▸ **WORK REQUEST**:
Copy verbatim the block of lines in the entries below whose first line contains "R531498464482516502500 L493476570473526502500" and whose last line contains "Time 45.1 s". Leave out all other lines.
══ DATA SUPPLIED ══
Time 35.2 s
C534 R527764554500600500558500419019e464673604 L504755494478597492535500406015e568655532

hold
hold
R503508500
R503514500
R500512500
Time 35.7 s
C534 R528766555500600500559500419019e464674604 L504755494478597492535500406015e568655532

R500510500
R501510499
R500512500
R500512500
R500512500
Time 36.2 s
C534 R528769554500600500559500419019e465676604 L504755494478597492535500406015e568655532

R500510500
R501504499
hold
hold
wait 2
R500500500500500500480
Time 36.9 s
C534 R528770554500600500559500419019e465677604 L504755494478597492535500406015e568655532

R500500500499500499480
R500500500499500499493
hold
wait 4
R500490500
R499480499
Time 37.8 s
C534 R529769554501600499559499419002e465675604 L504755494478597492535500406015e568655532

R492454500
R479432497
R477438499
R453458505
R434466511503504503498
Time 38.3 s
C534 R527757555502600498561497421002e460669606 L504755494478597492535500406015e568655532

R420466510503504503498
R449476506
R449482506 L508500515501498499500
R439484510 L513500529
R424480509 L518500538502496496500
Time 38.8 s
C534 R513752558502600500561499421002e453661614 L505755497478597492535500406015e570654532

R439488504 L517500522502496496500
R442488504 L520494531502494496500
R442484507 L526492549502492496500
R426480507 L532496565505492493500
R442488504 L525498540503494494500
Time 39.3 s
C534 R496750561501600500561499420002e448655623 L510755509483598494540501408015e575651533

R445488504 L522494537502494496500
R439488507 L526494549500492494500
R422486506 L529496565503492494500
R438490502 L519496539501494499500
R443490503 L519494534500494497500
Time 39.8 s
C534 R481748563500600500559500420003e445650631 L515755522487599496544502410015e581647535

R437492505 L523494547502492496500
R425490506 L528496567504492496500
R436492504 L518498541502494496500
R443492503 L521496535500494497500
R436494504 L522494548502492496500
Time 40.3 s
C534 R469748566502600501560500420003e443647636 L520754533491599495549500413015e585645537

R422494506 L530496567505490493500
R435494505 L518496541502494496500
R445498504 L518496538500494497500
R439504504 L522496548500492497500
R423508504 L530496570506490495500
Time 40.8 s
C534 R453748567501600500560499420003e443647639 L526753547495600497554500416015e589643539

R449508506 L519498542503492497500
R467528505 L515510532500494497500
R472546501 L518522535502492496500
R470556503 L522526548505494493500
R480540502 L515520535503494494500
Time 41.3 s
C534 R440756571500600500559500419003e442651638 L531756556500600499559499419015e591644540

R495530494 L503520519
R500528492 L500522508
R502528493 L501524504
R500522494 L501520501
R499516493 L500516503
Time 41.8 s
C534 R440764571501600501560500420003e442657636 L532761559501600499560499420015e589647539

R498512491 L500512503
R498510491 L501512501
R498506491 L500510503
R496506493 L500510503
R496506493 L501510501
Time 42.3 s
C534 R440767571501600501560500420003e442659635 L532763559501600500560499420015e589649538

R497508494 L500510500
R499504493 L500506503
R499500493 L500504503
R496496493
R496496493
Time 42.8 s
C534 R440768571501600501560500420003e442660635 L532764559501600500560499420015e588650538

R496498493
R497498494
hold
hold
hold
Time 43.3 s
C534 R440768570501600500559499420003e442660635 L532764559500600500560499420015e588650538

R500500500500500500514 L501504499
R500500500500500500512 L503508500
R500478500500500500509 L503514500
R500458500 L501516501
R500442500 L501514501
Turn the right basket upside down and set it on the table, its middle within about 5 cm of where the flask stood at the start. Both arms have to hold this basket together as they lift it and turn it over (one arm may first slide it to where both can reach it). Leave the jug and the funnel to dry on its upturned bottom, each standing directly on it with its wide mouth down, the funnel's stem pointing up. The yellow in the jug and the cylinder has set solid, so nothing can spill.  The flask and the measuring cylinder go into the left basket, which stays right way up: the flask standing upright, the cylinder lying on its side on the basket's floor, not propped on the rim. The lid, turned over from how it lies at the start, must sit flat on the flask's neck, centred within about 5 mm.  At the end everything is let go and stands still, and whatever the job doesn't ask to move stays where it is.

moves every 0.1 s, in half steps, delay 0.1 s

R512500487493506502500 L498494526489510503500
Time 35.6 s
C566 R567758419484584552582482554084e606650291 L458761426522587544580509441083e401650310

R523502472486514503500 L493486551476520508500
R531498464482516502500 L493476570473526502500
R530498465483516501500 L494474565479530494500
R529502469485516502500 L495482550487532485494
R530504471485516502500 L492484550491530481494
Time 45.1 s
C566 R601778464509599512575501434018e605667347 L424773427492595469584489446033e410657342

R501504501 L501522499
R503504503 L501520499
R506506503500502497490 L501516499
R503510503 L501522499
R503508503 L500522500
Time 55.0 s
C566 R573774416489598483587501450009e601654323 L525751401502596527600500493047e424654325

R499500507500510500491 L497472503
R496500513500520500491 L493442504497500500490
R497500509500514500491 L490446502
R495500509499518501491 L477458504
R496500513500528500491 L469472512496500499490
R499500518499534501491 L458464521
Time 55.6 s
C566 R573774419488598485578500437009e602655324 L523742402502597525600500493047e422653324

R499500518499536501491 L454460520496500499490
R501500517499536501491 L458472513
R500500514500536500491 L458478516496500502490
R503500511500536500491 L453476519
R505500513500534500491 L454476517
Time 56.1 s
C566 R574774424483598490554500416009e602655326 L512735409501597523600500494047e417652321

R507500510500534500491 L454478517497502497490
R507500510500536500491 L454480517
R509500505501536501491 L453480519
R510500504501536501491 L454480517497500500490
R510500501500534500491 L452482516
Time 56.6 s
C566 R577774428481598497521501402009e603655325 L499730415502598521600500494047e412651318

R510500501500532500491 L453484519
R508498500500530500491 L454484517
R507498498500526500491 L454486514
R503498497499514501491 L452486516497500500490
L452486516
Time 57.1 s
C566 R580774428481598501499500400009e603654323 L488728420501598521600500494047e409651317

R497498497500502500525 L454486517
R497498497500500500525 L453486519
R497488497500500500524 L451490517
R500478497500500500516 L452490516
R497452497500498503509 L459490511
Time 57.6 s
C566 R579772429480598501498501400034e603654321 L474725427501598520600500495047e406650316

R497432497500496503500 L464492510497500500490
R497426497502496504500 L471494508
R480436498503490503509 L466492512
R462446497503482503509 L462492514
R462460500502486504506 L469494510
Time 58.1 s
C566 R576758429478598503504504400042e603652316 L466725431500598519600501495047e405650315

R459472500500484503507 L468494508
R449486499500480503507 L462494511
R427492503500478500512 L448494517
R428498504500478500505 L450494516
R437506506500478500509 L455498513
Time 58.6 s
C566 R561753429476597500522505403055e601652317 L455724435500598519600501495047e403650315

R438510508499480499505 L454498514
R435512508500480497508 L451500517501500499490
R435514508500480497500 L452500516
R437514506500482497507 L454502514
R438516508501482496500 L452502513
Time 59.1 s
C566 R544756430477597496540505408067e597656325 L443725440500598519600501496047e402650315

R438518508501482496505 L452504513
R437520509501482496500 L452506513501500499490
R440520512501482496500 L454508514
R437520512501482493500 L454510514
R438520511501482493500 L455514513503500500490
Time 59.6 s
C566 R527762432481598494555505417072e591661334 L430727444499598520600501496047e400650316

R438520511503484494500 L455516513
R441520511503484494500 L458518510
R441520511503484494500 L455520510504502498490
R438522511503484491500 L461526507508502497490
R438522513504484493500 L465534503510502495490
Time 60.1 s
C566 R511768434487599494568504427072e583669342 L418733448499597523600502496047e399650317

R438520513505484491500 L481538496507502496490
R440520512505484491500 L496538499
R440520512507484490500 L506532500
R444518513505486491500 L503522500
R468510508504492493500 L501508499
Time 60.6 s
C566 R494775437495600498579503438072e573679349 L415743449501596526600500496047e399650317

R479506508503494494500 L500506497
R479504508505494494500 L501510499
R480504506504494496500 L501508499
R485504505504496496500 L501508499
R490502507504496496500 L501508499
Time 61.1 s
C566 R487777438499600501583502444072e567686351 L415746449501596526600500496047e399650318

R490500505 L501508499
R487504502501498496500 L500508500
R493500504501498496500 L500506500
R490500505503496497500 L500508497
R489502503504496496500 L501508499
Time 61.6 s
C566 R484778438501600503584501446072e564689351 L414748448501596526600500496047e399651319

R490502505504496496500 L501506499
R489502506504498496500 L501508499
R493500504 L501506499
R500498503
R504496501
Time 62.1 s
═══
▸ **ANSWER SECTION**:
R531498464482516502500 L493476570473526502500
R530498465483516501500 L494474565479530494500
R529502469485516502500 L495482550487532485494
R530504471485516502500 L492484550491530481494
Time 45.1 s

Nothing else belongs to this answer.